Indeed, put $\Gamma_{k} = \mathrm{Gal}(k_{\mathrm{sep}}/k)$. There is an equivalence of categories between (affine) étale group schemes and finite groups with continuous $\Gamma_{k}$-action (by group homomorphisms). This correspondence is mentioned in several nice online notes: see page 24 here or page 206 here. However, the treatment I most prefer (though I'm a bit biased) is found on page 332 of "The Book of Involutions". I will reproduce some of the details here.
If $G$ is an étale group scheme, then $G(k_{\mathrm{sep}})$ is a finite (discrete) group with a continuous action of $\Gamma_{k}$. Conversely, let $H$ be a finite group with continuous $\Gamma_{k}$-action by group homomorphisms.

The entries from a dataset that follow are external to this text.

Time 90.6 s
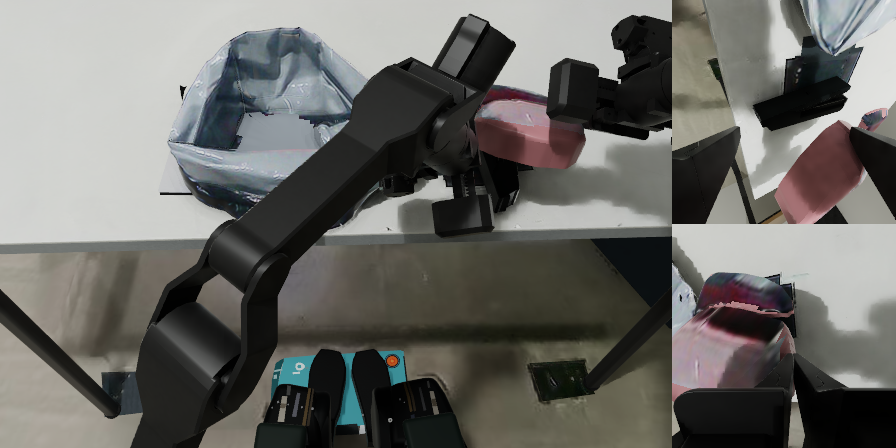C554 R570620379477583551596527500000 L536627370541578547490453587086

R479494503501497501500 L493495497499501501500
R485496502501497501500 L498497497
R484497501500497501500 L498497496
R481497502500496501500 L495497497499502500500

Let $A = \mathrm{Map}(H, k_{\mathrm{sep}})$ be the $k_{\mathrm{sep}}$-algebra of set maps $H \to k_{\mathrm{sep}}$. Then $A$ admits a $\Gamma_{k}$-action given on $f \in A$ by
$$(\gamma f)(h) = \gamma f (\gamma^{-1}h)$$
for $\gamma \in \Gamma_{k}, h \in H$. Then one can check that $A^{\Gamma_{k}}$ is an étale Hopf $k$-algebra. It is étale by Galois descent: the isomorphism
$$A^{\Gamma_{k}} \otimes_{F} k_{\mathrm{sep}} \to A, f \otimes x \mapsto xf$$
of $k_{\mathrm{sep}}$-vector spaces is easily seen to be a morphism of $k_{\mathrm{sep}}$-algebras, and $A$ decomposes as $\prod_{h \in H} k_{\mathrm{sep}} \cdot e_{h}$, where $e_{h}$ is the characteristic function on $h$. One can check that $A^{\Gamma_{k}}$ is a Hopf-algebra via the co-multiplication, co-inversion and co-unit morphisms for constant group schemes (let me know if this point is unclear; I am being a bit imprecise).
Under this equivalence of categories, constant group schemes are correspond to finite groups with trivial $\Gamma_{k}$-action. Hence, one can see that $\mu_{n}$ is constant precisely when $\mu_{n}(k_{\mathrm{sep}}) = \{x \in (k_{\mathrm{sep}})^{\times} \mid x^{n} = 1\}$ has trivial $\Gamma_{k}$ action, which occurs precisely when all $n$th roots of unity belong to $k$.